(The picture above is of Interfaith Peacemaker Teams in Uganda working together in their collective farm.)
At the Accompaniment Circle on Sri Lanka, Benedic Raj described what it feels like for him and his wife to go to bed hungry because they must feed the children. As a tea plantation worker, he is among the least paid workers in Sri Lanka. Please click here to watch his video.
Florence from Buliisa, speaking at the Accompaniment Circle on Uganda, shared with us what happens when women aren’t able to cook a meal for their families. Hunger causes a variety of other problems, she said. Malnutrition causes our children to be stunted, children also can’t go to school, domestic violence increases as does divorce, as poor women go looking for men who have the means to feed them and their children.
Today,October 16th, is World Food Day, when we pause to reflect, take action, and promote awareness of the massive problem of hunger that has reached unprecedented levels. This year’s theme "Water is Life, Water is Food. Leave No One Behind," underscores the need to acknowledge the critical need of water for food security.
"Water is life," under the reality of human-induced climate change often means too much or too little water. In many places, extreme events in the form of heat waves, drought, and floods are creating impossible conditions for poor communities to grow or raise the food they need to survive. OMNIA’s Interfaith Peacemaker Teams are working every day in countries that experience climate change induced food insecurity, hunger, and unstable water supplies.
We have four observations:
First, we are aware of the severity of the problem of hunger because we are in close touch with the people on the ground. Ours is not an academic knowledge of hunger. Our sisters and brothers of our Interfaith Peacemaker (IP) Teams are going severely hungry. Their children are becoming stunted and aren’t able to go to school. Their families are being torn apart by the struggle. This is not only true in Sri Lanka and Uganda, whose stories are recounted above, but in Nigeria, Kenya, Liberia, and Togo where we have IP Teams.
Second, most of our countries are agrarian economies. In Uganda, 70% of the population are subsistence farmers. They depend on water. There was a time when water was a reliable resource. They had a consistent rainy season and a dry season, and farmers knew when to plant and when to harvest. But today it’s all mixed up. Severe droughts followed by torrential rains cause havoc on agriculture and small-holder farmers who have no resources to take remedial steps. No one knows anymore when to plant. They also know that they are not the ones causing rapid climate change, but that it is other nations’ greenhouse gas emissions. There’s nothing they can do to stop it.
Third, countries that are most vulnerable to climate change disasters are also the ones least capable of addressing this loss and damage because of their lack of adequate financial, technical, and institutional capacities. These climate change events have affected the human rights to life,health, food, water, housing, livelihoods, education, and development of millions of people. The intersectionality of these issues that arise out of food insecurity demonstrate that human rights are at the core of the climate change and food security nexus in the countries where we have IP Teams.
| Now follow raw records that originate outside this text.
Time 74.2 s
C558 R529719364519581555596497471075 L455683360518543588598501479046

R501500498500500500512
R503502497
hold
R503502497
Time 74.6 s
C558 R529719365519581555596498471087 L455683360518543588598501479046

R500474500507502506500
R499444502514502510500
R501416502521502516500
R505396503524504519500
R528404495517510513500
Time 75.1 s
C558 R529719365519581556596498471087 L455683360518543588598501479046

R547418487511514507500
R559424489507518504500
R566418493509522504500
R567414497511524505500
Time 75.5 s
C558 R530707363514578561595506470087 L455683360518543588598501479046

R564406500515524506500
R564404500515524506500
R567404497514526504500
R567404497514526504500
Fourth, OMNIA is documenting human rights violations that these countries suffer. We are now preparing a response on behalf of the government of Sri Lanka, an Amicus Curiae brief to the International Court of Justice, following the request of the UN General Assembly to establish the legal accountability of those states responsible for the climate crisis and to demand justice for those affected by it.
By working cooperatively, religious communities have learned how to solve most problems in their own villages and neighborhoods by themselves. The problem of climate change induced food insecurity, though, goes beyond the local to national and global levels, to the decision-making processes of secular governments.
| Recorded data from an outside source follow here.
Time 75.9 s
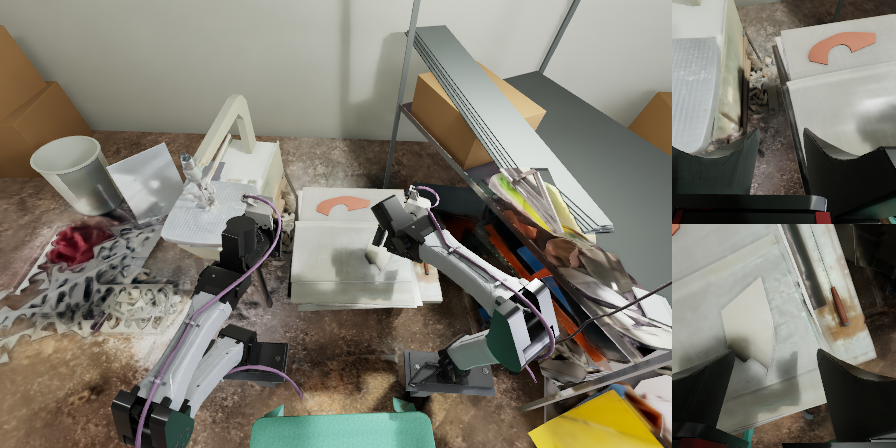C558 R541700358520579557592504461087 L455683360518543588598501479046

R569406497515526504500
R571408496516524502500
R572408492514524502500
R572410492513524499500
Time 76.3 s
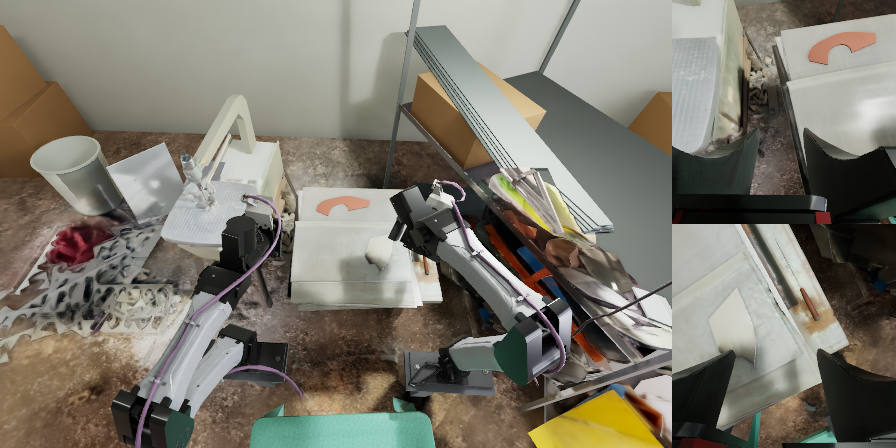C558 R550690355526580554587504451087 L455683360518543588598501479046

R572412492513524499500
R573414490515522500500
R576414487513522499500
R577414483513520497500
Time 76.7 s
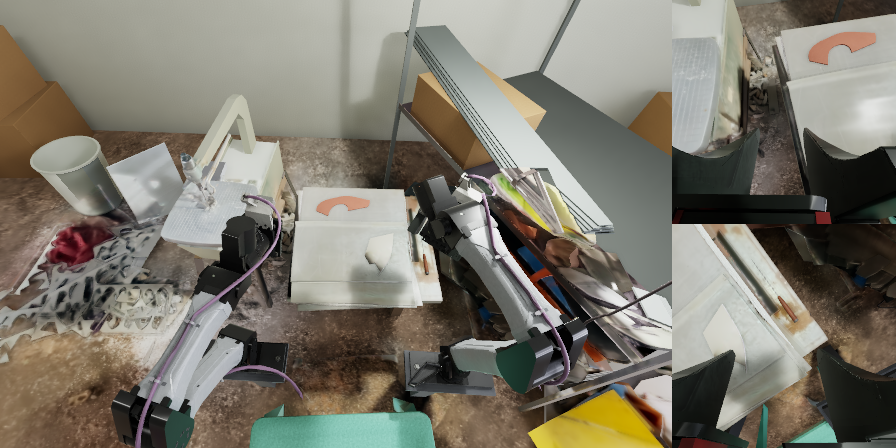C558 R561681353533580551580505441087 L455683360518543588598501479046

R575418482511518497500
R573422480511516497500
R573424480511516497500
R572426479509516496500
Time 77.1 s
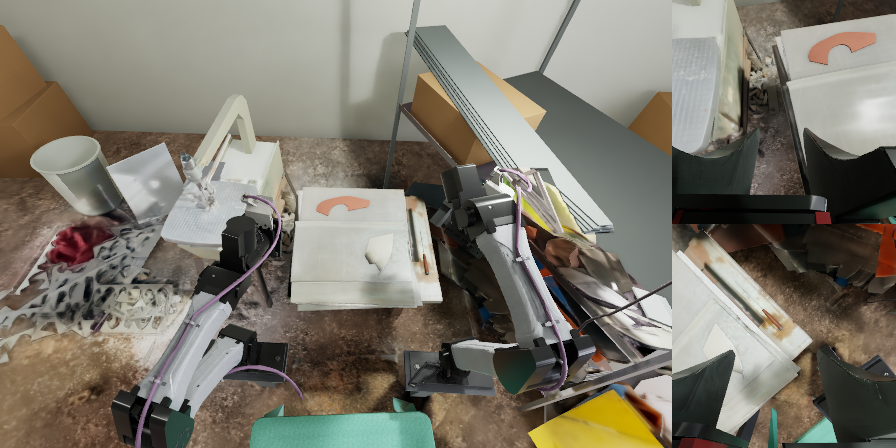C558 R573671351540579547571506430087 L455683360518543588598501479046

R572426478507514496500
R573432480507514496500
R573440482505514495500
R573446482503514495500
OMNIA’s religious leaders bring a unique perspective to any such conversation. They have learned how to plumb the depths of their own traditions to find their universal application. In that depth they not only see but are inspired and resourced by the potency of their own, and of others' spiritual traditions. This capacity provides a new source of wisdom and skill to adapt to and overcome limits that tend to govern the processes of secular governments. This is a compelling skill for solving many existential threats and problems, including the contextual impacts of climate change.